Tales from Pig countries

Sottotitolo: 
The paradoxal outcome of the Troika prescriptios is that at the end of the fifth years of austerity the budget deficit is equal to or greater than the initial ones for all considered countries.

In recent days, the sovereign debts of the Mediterranean countries are again under scrutiny; reasons for this can be found in the influence of events such as the decision of the German Constitutional Court to verify the Omt (Outright monetary transactions), or declarations of Bernanke on (future) slowdown in U.S. monetary policy.

But in addition there are two facts specific for Greece and Portugal. In Greece, the Troika threats to withhold a tranche of eight billion in loans (by the European ESM) if the government will not prove diligent in applying the recommended therapies from Brussels and Berlin. In Portugal, the coalition government has been rocked by internal tensions of the majority parties, resignation of ministers and possible elections in 2013, after the third year of recession (with a -2.4%); the population does not seem to will continue to be subject to the Troika therapy.

It is worthwhile to take a look at the past five years by the crisis of the three countries that have requested European funding and the IMF (and in the case of Greece, also obtained a partial default of the public debt). Below are the details of the debt-Gdp ratio at the end of 2007, the deficit (always in relation with the Gdp) in the next three years, and finally of the debt at the end of 2012.

 

Debt

                          Deficits

Debt

 

2007

2008

2009

2010

2011

2012

2012

Greece

107.4

9.8

15.6

10.7

9.5

10.0

156.9*

Ireland

  25.1

7.4

13.9

30.8

13.4

7.6

117.6

Portugal

  68.4

3.6

10.2

9.8

4.4

6.4

123.6

    *Net of 100 billion haircut. The Greek deficits are the actual ones, not those declared by the Karamanlis government*

As you can see, the three countries have had some impressive increases in the debt-GDP ratio, taking into account the 100 billion cut in public debt greek. It should be noted that the difference between final and initial debt is much greater than the sum of the five years of deficit; the difference depends on the fall of the denominator, i.e. the Gdp. Even in Greece we would have had the same phenomenon, without the debt haircut. Of course, the cumulative fall in GDP was much higher in Greece (-20%), with respect to what has happened in Ireland and Portugal (-6.1% and -5.8%).

Greece aside, at the end of 2007, Ireland had a very low ratio, and also the Portuguese was slightly above the level of 60% established in Maastricht. With the start of the financial crisis in 2008 there is an increase in deficits in all three countries, reflecting a fall in production in the period 2008-9 which causes a negative sign in the performance of Gdp (-7, 6% in Ireland, 3.3% in Greece, 2.9% in Portugal). The decision of the Irish Government, to assume the debts of the banks, does skyrocket the deficit in 2010. It 's interesting to note that at the end of the fifth year the budget deficit is equal to or greater than the initial ones for all countries.

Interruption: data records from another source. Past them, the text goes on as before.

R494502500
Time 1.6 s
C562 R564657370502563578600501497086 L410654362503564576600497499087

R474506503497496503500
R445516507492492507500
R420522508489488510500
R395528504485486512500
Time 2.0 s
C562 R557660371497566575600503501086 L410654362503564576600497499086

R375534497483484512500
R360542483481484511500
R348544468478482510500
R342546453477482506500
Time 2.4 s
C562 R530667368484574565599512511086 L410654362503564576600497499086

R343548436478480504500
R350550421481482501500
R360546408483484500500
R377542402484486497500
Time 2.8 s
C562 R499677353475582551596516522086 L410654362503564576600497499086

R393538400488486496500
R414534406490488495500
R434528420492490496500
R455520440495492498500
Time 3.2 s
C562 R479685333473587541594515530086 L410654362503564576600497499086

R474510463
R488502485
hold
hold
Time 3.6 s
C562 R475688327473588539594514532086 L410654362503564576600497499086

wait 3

According to the German view, endorsed by Brussels, Europe's problems are due to fiscal irresponsibility of governments Mediterranean and Greece is the paradigm. This view reverses the historical reality, since the economic crisis is the result of unbridled financial deregulation introduced in the past. The Irish case is the perfect paradigm of a banking crisis due to excessive debts that were shifted on the community. But if we consider the Greek case, where actually after the Olympic games in Athens Karamanlis had resorted to creative financing, we note that in 2010 the deficit had been reduced by five percentage points, a tremendous effort. At that point it was time to stop the fiscal tightening and boost the economy, and, as recognized by the IMF itself, to cut immediately the debt.

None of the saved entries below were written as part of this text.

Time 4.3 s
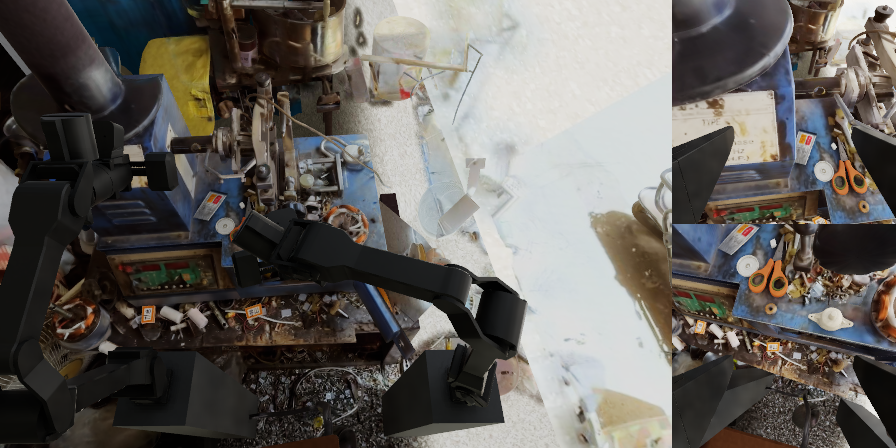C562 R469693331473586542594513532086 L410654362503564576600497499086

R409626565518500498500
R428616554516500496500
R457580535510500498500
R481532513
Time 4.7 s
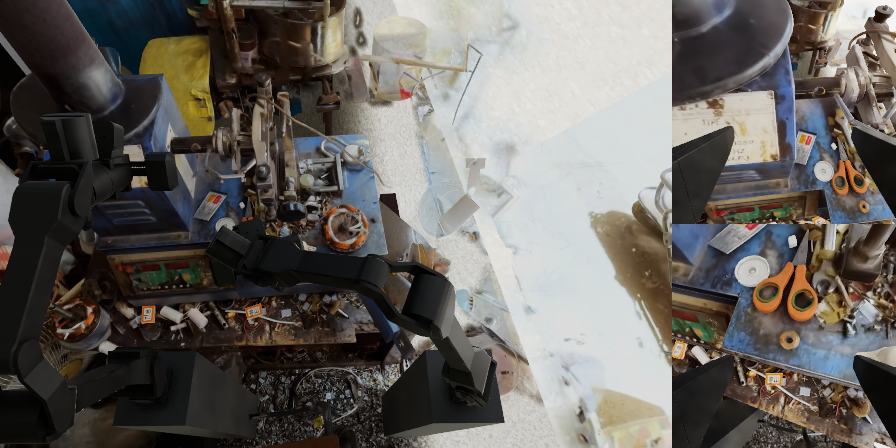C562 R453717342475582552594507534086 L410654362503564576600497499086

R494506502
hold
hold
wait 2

Instead, the Troika continued with the line of fiscal austerity, with the result that the fall in GDP (-7.1 in 2011 and -6.4 in 2012) prevented the same deficit to improve. It 's obvious that the strategy of the Troika has deemed to fail. The document of the IMF, however, seems schizophrenic; on the one hand acknowledges that the austerity measures have had an impact on GDP more than three times greater than expected, but on the other hand believes that the same measures were necessary in amount and timing: “the report does not question the overall thrust of policies adopted …. Fiscal adjustment was unavoidable, as was the sharp pace of deficit reduction given that official financing was already at the limit of political feasibility and debt restructuring was initially ruled out. Structural reforms were clearly essential to restoring competitiveness. Some questions can be raised about the types of measures (overly reliant on tax increases) and structural conditionality (too detailed in the fiscal area), but the policies adopted under the program appear to have been broadly correct”.

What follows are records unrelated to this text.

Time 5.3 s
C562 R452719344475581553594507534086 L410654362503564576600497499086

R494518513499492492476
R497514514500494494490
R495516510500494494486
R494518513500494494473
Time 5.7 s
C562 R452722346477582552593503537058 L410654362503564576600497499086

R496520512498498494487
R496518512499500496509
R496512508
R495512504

In conclusion, the three errors of the Troika are: i) reversal of the cause-effect relationship between the financial crisis and public debt, ii) application of austerity policies is wrong, as when doctors used the bloodletting to tuberculosis; iii) recognition that three European countries have a very different economic structure: the ratio of exports to GDP was, in 2012, 104.4 in Ireland, 38.7 in Portugal and 27 in Greece.